Education vs. Experience — How To Get An Awesome Job

With the option of post-secondary education virtually cost-prohibitive for many young people, students are asking themselves how they can go about finding a great job without spending a fortune studying at university. Student loans can help, but with an ever-increasing cost of living, it’s getting harder and harder for people to get out of debt after their college days are over — even with a hard-earned university degree.

There are opposing views on the connection between post-secondary education and good employment — if you have enough experience in your chosen field, do you really need a degree to back it up? And are there ways to get an education without taking on an enormous financial commitment? Maybe, with a solid plan and a bit of hard work, you can benefit from the best of both worlds.

  1. Getting an education

You don’t have to spend hundreds of thousands of dollars and go to school for years and years to get a solid education in a field that interests you. Instead, consider pursuing certification in a trade, like a surgical technician or an HVAC installer. Often, technical schools can train you for a fun, well-paid career — without requiring a huge financial investment like a university. A certification from a technical school will give you the skills necessary to enter a trade with a high demand for qualified staff members.

By choosing vocational training over university, you’ll be finished with your education in only two years — compared to the four years typically required to earn a bachelor’s degree. That means you’ll not only be able to enter the workforce earlier than your college-educated peers, you won’t be forced to take extra classes just to get all the credits you need. Technical schools provide more streamlined, hands-on training, and are a great option for someone who is eager to get out of the classroom and into their chosen industry.

A common argument against trade school as an option is that graduates will typically earn a lower salary than someone who holds a bachelor’s degree. While that may be true, it typically takes almost three years worth of income to pay for the cost of the average college degree, according to 2012 data from the Bureau of Labor Statistics. The cost of an average technical school education, however, could be paid off with only 11 months worth of income, based on the average annual income for entry level positions.

2. Getting some experience

While attending a trade school or university will provide you with tons of information to help you prepare for your future career, nothing beats actual on-the-job training. If you are fortunate enough to have a marketable talent or a head for business, you can teach yourself to become a web designer, programmer,freelance or paper writer, or a self-made business owner.

Admittedly, there are certain jobs that require you to have an education. Science, technology, engineering, mathematics, and medical fields require you to have a relevant degree, but you do have the option to carefully examine your skill set to see what you have to offer the job market. Some of these options might require a bit of an investment to start up, but even this is minimal compared to the cost of a university education.

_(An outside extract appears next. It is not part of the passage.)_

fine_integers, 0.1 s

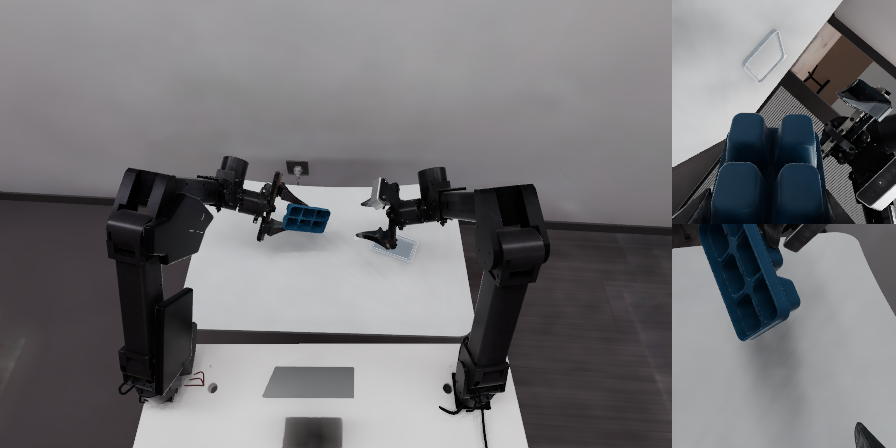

Lots of employers in more creative fields like graphic design, publishing, or visual effects are more interested in what you can produce than your level of education. Instead, they look for a level of expertise and relevant experience. If you are interested in pursuing this option, consider taking internships and working a part-time job to help cover your costs while you gain experience and build a portfolio.

For the more entrepreneurial-minded, the options are virtually endless. A real estate investment could lead to opportunities in property management or commercial development, a solid idea for a sellable product could take off with the right marketing, or you could turn a lifetime passion into a business venture.

There are obviously advantages and disadvantages to both options, so there’s really no easy answer. Students can pursue an education in a field that interests them if they so choose, but during their studies, it’s advantageous to pursue opportunities that will help them gain experience in as many different areas of employment as possible. The goal for any student is to find a balance between doing what they love and doing what can earn them a living — and combining studies in a chosen field with valuable on-the-job work experience is the optimal choice.